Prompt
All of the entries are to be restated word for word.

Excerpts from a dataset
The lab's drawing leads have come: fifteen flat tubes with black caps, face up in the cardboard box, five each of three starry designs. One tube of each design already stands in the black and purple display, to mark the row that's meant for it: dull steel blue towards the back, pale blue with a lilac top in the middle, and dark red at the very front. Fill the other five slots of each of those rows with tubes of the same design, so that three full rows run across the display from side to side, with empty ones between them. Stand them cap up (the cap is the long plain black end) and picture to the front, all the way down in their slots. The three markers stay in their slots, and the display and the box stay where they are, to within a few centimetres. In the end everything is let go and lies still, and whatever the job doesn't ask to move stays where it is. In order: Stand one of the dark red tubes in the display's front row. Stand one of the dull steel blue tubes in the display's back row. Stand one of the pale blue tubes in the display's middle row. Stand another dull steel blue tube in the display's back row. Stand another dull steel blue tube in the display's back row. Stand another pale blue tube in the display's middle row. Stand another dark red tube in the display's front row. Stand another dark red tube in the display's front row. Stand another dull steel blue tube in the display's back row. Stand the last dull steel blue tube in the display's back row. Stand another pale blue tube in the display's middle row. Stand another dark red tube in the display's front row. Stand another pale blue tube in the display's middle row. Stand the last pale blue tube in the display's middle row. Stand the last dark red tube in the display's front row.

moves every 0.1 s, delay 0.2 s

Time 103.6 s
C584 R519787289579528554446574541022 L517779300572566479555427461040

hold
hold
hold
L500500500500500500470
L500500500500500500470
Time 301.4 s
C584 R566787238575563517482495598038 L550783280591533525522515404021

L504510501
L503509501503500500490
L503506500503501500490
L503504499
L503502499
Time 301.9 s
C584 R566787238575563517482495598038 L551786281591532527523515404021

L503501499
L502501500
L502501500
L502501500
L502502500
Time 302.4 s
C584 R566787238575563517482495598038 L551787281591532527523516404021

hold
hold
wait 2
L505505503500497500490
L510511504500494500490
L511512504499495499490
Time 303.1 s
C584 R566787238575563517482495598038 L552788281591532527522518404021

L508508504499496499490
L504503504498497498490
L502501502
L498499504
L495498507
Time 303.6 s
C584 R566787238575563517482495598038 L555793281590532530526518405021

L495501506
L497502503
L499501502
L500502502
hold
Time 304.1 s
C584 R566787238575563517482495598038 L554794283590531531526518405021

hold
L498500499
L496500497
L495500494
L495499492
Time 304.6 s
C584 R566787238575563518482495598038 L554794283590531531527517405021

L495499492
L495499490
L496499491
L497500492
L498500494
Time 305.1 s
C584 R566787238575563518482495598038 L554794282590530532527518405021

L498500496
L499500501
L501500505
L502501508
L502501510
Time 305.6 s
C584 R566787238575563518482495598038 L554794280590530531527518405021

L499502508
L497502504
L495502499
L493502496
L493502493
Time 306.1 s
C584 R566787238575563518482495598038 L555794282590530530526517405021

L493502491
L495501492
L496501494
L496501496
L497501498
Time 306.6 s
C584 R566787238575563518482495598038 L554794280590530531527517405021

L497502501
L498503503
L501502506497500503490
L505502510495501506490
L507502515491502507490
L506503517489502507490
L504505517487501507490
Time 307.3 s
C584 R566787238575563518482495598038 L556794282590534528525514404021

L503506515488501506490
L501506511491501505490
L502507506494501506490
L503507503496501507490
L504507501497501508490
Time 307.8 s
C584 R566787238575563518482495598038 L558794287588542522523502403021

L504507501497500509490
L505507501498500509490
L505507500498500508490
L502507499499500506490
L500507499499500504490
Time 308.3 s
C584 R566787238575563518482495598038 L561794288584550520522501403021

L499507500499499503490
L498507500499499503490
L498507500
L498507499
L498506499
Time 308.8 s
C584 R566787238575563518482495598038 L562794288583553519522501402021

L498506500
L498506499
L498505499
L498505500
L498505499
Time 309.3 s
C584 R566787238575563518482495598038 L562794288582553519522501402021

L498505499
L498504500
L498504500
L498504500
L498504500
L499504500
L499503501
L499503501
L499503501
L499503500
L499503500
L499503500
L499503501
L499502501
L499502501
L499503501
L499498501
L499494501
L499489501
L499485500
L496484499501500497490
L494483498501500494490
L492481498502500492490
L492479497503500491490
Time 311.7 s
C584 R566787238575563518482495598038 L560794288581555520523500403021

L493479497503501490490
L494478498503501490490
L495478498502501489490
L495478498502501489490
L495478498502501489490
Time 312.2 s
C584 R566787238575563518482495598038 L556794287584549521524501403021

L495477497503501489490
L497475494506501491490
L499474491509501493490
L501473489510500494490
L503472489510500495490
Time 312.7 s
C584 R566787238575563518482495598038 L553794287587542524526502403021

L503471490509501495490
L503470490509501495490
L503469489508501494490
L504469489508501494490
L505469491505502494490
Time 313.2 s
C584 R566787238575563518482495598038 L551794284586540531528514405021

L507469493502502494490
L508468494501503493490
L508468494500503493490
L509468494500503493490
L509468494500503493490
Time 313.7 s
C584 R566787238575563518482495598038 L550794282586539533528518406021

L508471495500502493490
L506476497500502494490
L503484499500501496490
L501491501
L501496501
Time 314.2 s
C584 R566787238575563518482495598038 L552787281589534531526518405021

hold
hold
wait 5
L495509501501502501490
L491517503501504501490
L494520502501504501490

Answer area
The lab's drawing leads have come: fifteen flat tubes with black caps, face up in the cardboard box, five each of three starry designs. One tube of each design already stands in the black and purple display, to mark the row that's meant for it: dull steel blue towards the back, pale blue with a lilac top in the middle, and dark red at the very front. Fill the other five slots of each of those rows with tubes of the same design, so that three full rows run across the display from side to side, with empty ones between them. Stand them cap up (the cap is the long plain black end) and picture to the front, all the way down in their slots. The three markers stay in their slots, and the display and the box stay where they are, to within a few centimetres. In the end everything is let go and lies still, and whatever the job doesn't ask to move stays where it is. In order: Stand one of the dark red tubes in the display's front row. Stand one of the dull steel blue tubes in the display's back row. Stand one of the pale blue tubes in the display's middle row. Stand another dull steel blue tube in the display's back row. Stand another dull steel blue tube in the display's back row. Stand another pale blue tube in the display's middle row. Stand another dark red tube in the display's front row. Stand another dark red tube in the display's front row. Stand another dull steel blue tube in the display's back row. Stand the last dull steel blue tube in the display's back row. Stand another pale blue tube in the display's middle row. Stand another dark red tube in the display's front row. Stand another pale blue tube in the display's middle row. Stand the last pale blue tube in the display's middle row. Stand the last dark red tube in the display's front row.

moves every 0.1 s, delay 0.2 s

Time 103.6 s
C584 R519787289579528554446574541022 L517779300572566479555427461040

hold
hold
hold
L500500500500500500470
L500500500500500500470
Time 301.4 s
C584 R566787238575563517482495598038 L550783280591533525522515404021

L504510501
L503509501503500500490
L503506500503501500490
L503504499
L503502499
Time 301.9 s
C584 R566787238575563517482495598038 L551786281591532527523515404021

L503501499
L502501500
L502501500
L502501500
L502502500
Time 302.4 s
C584 R566787238575563517482495598038 L551787281591532527523516404021

hold
hold
wait 2
L505505503500497500490
L510511504500494500490
L511512504499495499490
Time 303.1 s
C584 R566787238575563517482495598038 L552788281591532527522518404021

L508508504499496499490
L504503504498497498490
L502501502
L498499504
L495498507
Time 303.6 s
C584 R566787238575563517482495598038 L555793281590532530526518405021

L495501506
L497502503
L499501502
L500502502
hold
Time 304.1 s
C584 R566787238575563517482495598038 L554794283590531531526518405021

hold
L498500499
L496500497
L495500494
L495499492
Time 304.6 s
C584 R566787238575563518482495598038 L554794283590531531527517405021

L495499492
L495499490
L496499491
L497500492
L498500494
Time 305.1 s
C584 R566787238575563518482495598038 L554794282590530532527518405021

L498500496
L499500501
L501500505
L502501508
L502501510
Time 305.6 s
C584 R566787238575563518482495598038 L554794280590530531527518405021

L499502508
L497502504
L495502499
L493502496
L493502493
Time 306.1 s
C584 R566787238575563518482495598038 L555794282590530530526517405021

L493502491
L495501492
L496501494
L496501496
L497501498
Time 306.6 s
C584 R566787238575563518482495598038 L554794280590530531527517405021

L497502501
L498503503
L501502506497500503490
L505502510495501506490
L507502515491502507490
L506503517489502507490
L504505517487501507490
Time 307.3 s
C584 R566787238575563518482495598038 L556794282590534528525514404021

L503506515488501506490
L501506511491501505490
L502507506494501506490
L503507503496501507490
L504507501497501508490
Time 307.8 s
C584 R566787238575563518482495598038 L558794287588542522523502403021

L504507501497500509490
L505507501498500509490
L505507500498500508490
L502507499499500506490
L500507499499500504490
Time 308.3 s
C584 R566787238575563518482495598038 L561794288584550520522501403021

L499507500499499503490
L498507500499499503490
L498507500
L498507499
L498506499
Time 308.8 s
C584 R566787238575563518482495598038 L562794288583553519522501402021

L498506500
L498506499
L498505499
L498505500
L498505499
Time 309.3 s
C584 R566787238575563518482495598038 L562794288582553519522501402021

L498505499
L498504500
L498504500
L498504500
L498504500
L499504500
L499503501
L499503501
L499503501
L499503500
L499503500
L499503500
L499503501
L499502501
L499502501
L499503501
L499498501
L499494501
L499489501
L499485500
L496484499501500497490
L494483498501500494490
L492481498502500492490
L492479497503500491490
Time 311.7 s
C584 R566787238575563518482495598038 L560794288581555520523500403021

L493479497503501490490
L494478498503501490490
L495478498502501489490
L495478498502501489490
L495478498502501489490
Time 312.2 s
C584 R566787238575563518482495598038 L556794287584549521524501403021

L495477497503501489490
L497475494506501491490
L499474491509501493490
L501473489510500494490
L503472489510500495490
Time 312.7 s
C584 R566787238575563518482495598038 L553794287587542524526502403021

L503471490509501495490
L503470490509501495490
L503469489508501494490
L504469489508501494490
L505469491505502494490
Time 313.2 s
C584 R566787238575563518482495598038 L551794284586540531528514405021

L507469493502502494490
L508468494501503493490
L508468494500503493490
L509468494500503493490
L509468494500503493490
Time 313.7 s
C584 R566787238575563518482495598038 L550794282586539533528518406021

L508471495500502493490
L506476497500502494490
L503484499500501496490
L501491501
L501496501
Time 314.2 s
C584 R566787238575563518482495598038 L552787281589534531526518405021

hold
hold
wait 5
L495509501501502501490
L491517503501504501490
L494520502501504501490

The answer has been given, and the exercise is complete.